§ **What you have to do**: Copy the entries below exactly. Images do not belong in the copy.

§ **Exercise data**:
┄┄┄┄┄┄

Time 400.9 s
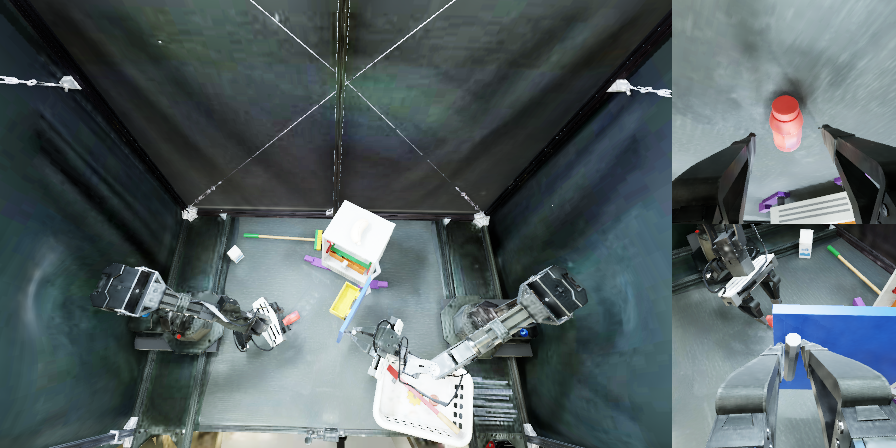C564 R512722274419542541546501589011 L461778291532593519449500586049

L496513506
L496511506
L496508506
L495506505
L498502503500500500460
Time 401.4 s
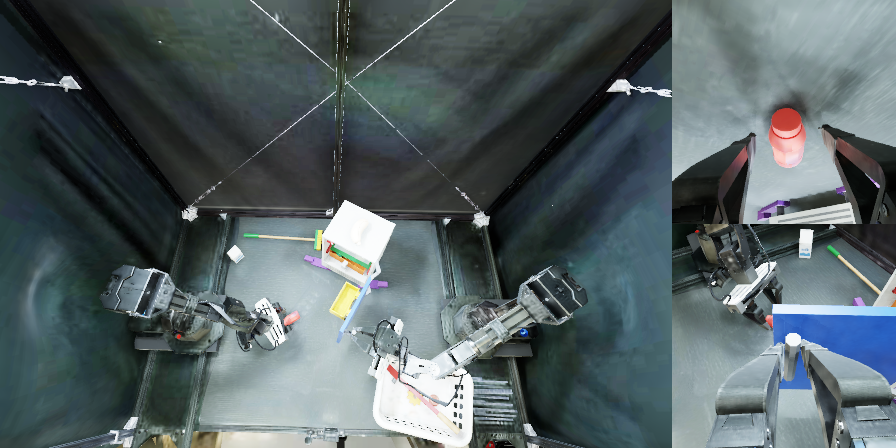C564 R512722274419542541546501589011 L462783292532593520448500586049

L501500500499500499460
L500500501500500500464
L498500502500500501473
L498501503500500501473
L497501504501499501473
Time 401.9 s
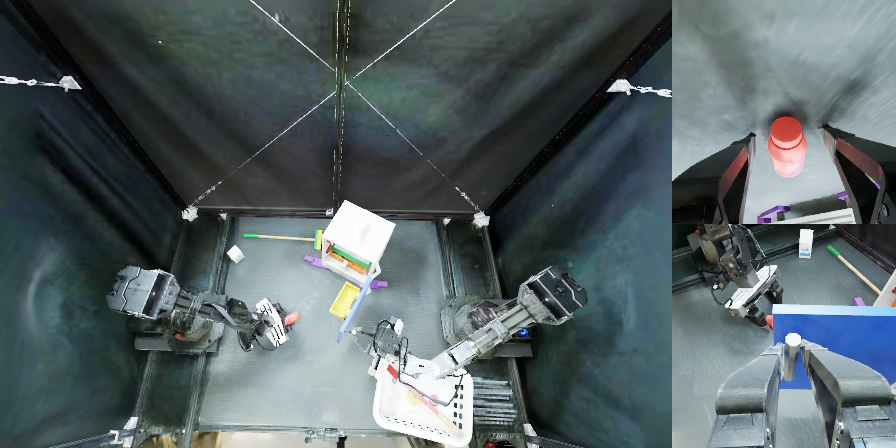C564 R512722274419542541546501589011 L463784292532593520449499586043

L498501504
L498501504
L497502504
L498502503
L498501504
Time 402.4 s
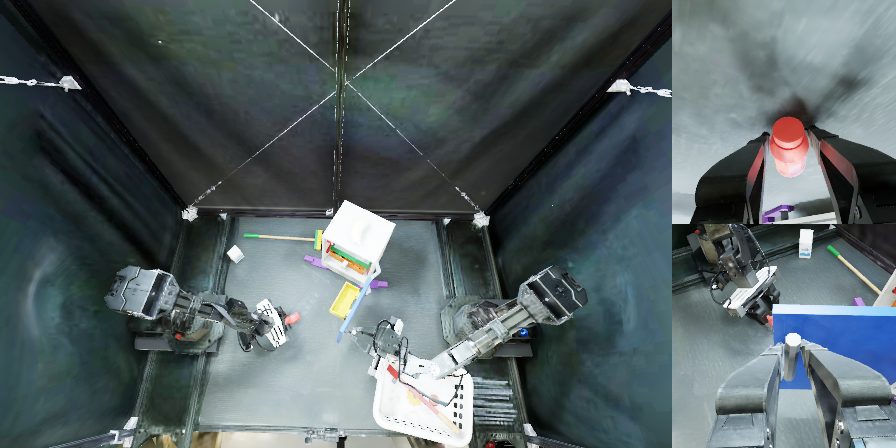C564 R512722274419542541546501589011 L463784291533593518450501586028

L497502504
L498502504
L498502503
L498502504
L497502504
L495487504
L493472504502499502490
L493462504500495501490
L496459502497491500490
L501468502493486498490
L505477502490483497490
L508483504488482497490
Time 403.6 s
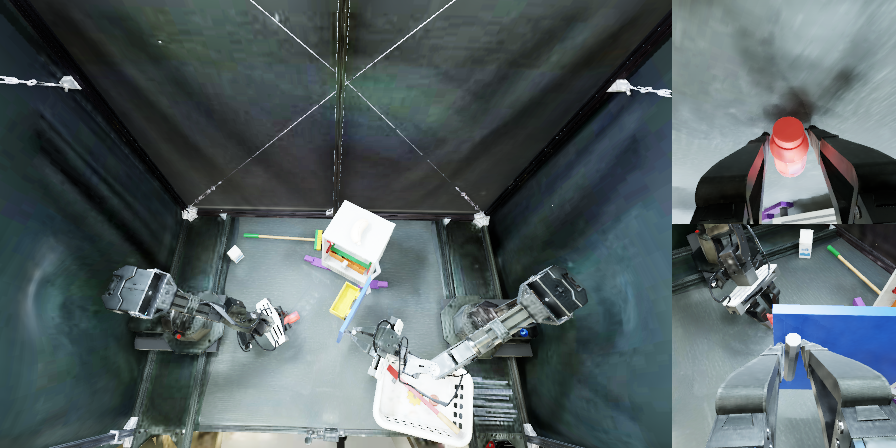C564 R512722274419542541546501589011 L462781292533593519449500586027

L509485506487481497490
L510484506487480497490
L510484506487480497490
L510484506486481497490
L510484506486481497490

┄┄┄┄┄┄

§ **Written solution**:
Time 400.9 s
C564 R512722274419542541546501589011 L461778291532593519449500586049

L496513506
L496511506
L496508506
L495506505
L498502503500500500460
Time 401.4 s
C564 R512722274419542541546501589011 L462783292532593520448500586049

L501500500499500499460
L500500501500500500464
L498500502500500501473
L498501503500500501473
L497501504501499501473
Time 401.9 s
C564 R512722274419542541546501589011 L463784292532593520449499586043

L498501504
L498501504
L497502504
L498502503
L498501504
Time 402.4 s
C564 R512722274419542541546501589011 L463784291533593518450501586028

L497502504
L498502504
L498502503
L498502504
L497502504
L495487504
L493472504502499502490
L493462504500495501490
L496459502497491500490
L501468502493486498490
L505477502490483497490
L508483504488482497490
Time 403.6 s
C564 R512722274419542541546501589011 L462781292533593519449500586027

L509485506487481497490
L510484506487480497490
L510484506487480497490
L510484506486481497490
L510484506486481497490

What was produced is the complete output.